By Michel Adar on Nov 17, 2010
As RTD implementations become more and more sophisticated and the applications extend the reach of decisions far beyond selecting the next best offer we have been recommending some design decisions in order to ensure a desired level of performance.
By far, the most significant factor affecting performance is external system access. In particular database access. This goes for reads as well as writes. Here are a few tips that are easy to implement and are good to keep in mind when designing a configuration;
- Data that is repeatedly used in decisions by different sessions should be cached. Examples include Offer Metadata, Product Catalog, Content Catalog, and Zip Code Demographics.
- If possible, data that will be needed in decisions should be pre-fetched. For example, customer profiles could be loaded at the very beginning of a session.
- A good storage system for data is an Oracle Coherence Cache. Particularly if it is configured with local storage in the same app server as RTD. Data can include customer profile, event history, etc.
- When writing to the database and there is no need to be transactional and synchronous, use RTD's batch writing capabilities. This can increase write performance by an order of magnitude.
- Avoid unnecessary writes and writing unnecessary data. For example, avoid writing metadata together with event data if the metadata can be linked.

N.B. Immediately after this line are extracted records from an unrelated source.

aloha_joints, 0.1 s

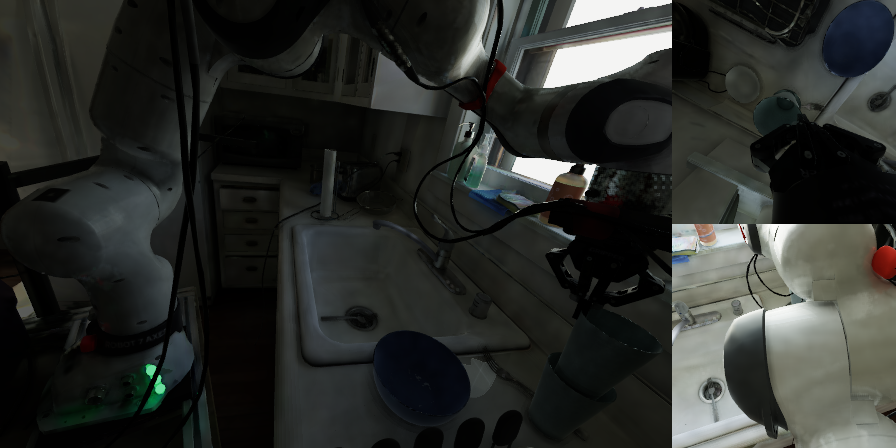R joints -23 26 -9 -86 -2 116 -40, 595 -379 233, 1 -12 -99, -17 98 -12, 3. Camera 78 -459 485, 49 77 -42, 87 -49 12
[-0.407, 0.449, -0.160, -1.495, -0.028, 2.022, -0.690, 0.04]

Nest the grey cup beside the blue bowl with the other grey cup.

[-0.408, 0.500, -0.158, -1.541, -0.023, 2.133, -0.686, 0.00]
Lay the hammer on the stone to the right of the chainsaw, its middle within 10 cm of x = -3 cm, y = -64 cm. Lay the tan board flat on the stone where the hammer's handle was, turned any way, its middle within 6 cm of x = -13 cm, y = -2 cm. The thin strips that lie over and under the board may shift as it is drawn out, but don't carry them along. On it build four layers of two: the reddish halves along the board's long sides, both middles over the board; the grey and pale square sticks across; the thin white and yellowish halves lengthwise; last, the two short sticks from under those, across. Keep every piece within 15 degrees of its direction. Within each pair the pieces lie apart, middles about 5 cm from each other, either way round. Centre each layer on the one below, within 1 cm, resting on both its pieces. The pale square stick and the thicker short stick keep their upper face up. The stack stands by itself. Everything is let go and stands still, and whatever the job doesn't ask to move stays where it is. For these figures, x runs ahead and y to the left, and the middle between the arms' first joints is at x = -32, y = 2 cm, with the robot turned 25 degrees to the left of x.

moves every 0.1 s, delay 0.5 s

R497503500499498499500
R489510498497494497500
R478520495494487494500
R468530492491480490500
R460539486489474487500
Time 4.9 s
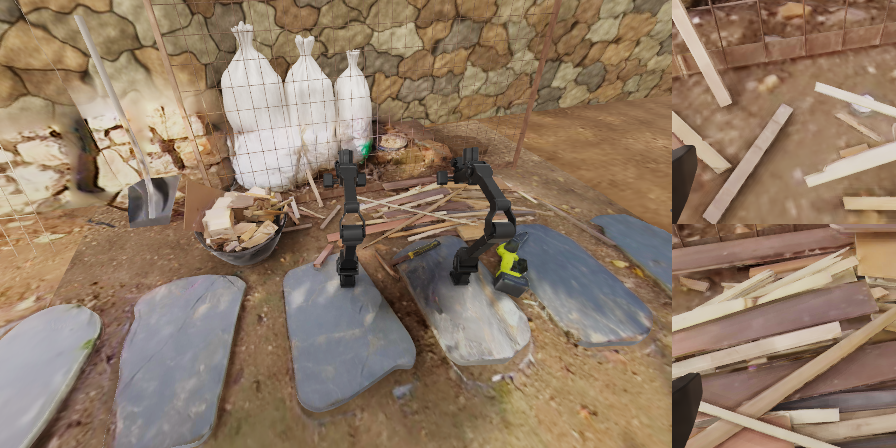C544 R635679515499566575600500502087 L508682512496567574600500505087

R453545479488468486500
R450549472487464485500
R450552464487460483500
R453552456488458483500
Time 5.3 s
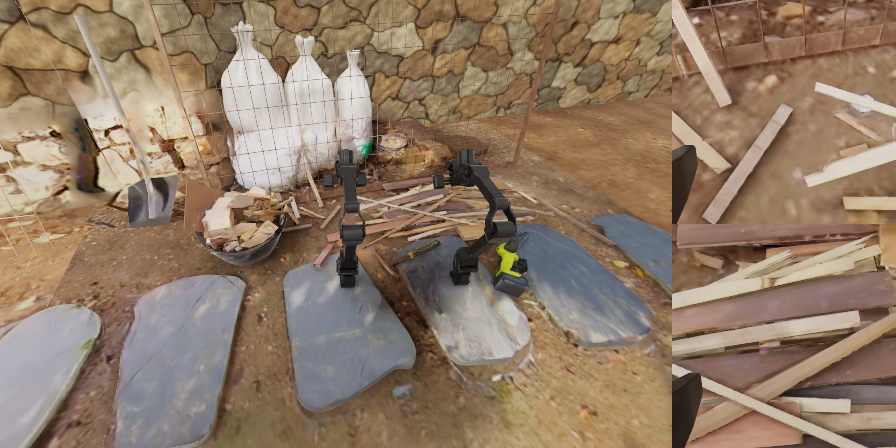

- Consider using stored procedures when updating several tables to minimize roundtrips to the database
- If a result set is potentially very large, consider wrapping the query with a stored procedure that limits the number of rows returned. For example, if the application calls for loading the purchase history of a customer, and the median length of the list is 3 purchases, but there are 15 customers with 10000 purchases or more, processing these [good] customers will take long - it may be acceptable from the point of view of the application logic to just load a maximum of the latest 100 purchases.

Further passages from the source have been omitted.